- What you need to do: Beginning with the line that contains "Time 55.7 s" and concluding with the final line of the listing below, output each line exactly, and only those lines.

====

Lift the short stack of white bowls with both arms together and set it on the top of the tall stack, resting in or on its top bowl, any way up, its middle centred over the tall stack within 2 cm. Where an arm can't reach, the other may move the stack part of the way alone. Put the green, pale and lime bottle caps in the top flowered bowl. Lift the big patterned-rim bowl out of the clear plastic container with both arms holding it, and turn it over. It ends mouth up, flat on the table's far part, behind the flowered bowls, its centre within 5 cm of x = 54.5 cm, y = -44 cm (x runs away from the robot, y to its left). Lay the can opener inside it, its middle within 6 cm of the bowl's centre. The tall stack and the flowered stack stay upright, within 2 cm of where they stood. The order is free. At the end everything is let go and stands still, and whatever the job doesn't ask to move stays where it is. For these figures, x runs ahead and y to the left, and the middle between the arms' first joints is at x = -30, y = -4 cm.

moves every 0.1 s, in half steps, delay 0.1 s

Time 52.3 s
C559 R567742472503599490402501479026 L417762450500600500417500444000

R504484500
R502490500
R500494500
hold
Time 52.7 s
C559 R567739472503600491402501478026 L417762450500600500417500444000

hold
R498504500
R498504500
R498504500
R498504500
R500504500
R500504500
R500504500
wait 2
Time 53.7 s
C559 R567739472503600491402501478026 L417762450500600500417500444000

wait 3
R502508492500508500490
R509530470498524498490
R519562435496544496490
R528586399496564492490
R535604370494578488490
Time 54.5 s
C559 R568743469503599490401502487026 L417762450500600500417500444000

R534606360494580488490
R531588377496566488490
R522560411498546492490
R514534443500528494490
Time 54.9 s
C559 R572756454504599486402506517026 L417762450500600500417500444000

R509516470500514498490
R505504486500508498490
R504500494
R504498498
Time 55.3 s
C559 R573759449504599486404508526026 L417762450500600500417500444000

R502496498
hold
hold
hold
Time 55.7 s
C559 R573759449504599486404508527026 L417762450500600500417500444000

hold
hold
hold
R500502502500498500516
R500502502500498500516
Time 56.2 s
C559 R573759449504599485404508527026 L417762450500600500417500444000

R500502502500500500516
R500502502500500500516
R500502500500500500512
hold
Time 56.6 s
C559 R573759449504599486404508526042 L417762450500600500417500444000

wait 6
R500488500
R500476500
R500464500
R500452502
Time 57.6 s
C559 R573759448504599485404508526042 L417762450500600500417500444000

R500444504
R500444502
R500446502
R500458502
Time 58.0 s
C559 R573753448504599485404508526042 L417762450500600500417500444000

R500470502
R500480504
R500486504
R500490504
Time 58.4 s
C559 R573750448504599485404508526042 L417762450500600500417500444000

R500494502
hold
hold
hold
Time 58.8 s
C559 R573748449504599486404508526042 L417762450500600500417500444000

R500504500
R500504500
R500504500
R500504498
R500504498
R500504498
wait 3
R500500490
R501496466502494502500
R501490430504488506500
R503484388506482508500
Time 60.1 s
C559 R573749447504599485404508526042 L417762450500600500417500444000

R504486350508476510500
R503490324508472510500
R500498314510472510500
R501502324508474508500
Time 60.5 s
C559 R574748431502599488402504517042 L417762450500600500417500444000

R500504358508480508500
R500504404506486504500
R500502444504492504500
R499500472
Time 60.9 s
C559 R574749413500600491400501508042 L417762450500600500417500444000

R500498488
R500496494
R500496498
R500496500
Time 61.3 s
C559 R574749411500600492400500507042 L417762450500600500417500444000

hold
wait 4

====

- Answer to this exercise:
Time 55.7 s
C559 R573759449504599486404508527026 L417762450500600500417500444000

hold
hold
hold
R500502502500498500516
R500502502500498500516
Time 56.2 s
C559 R573759449504599485404508527026 L417762450500600500417500444000

R500502502500500500516
R500502502500500500516
R500502500500500500512
hold
Time 56.6 s
C559 R573759449504599486404508526042 L417762450500600500417500444000

wait 6
R500488500
R500476500
R500464500
R500452502
Time 57.6 s
C559 R573759448504599485404508526042 L417762450500600500417500444000

R500444504
R500444502
R500446502
R500458502
Time 58.0 s
C559 R573753448504599485404508526042 L417762450500600500417500444000

R500470502
R500480504
R500486504
R500490504
Time 58.4 s
C559 R573750448504599485404508526042 L417762450500600500417500444000

R500494502
hold
hold
hold
Time 58.8 s
C559 R573748449504599486404508526042 L417762450500600500417500444000

R500504500
R500504500
R500504500
R500504498
R500504498
R500504498
wait 3
R500500490
R501496466502494502500
R501490430504488506500
R503484388506482508500
Time 60.1 s
C559 R573749447504599485404508526042 L417762450500600500417500444000

R504486350508476510500
R503490324508472510500
R500498314510472510500
R501502324508474508500
Time 60.5 s
C559 R574748431502599488402504517042 L417762450500600500417500444000

R500504358508480508500
R500504404506486504500
R500502444504492504500
R499500472
Time 60.9 s
C559 R574749413500600491400501508042 L417762450500600500417500444000

R500498488
R500496494
R500496498
R500496500
Time 61.3 s
C559 R574749411500600492400500507042 L417762450500600500417500444000

hold
wait 4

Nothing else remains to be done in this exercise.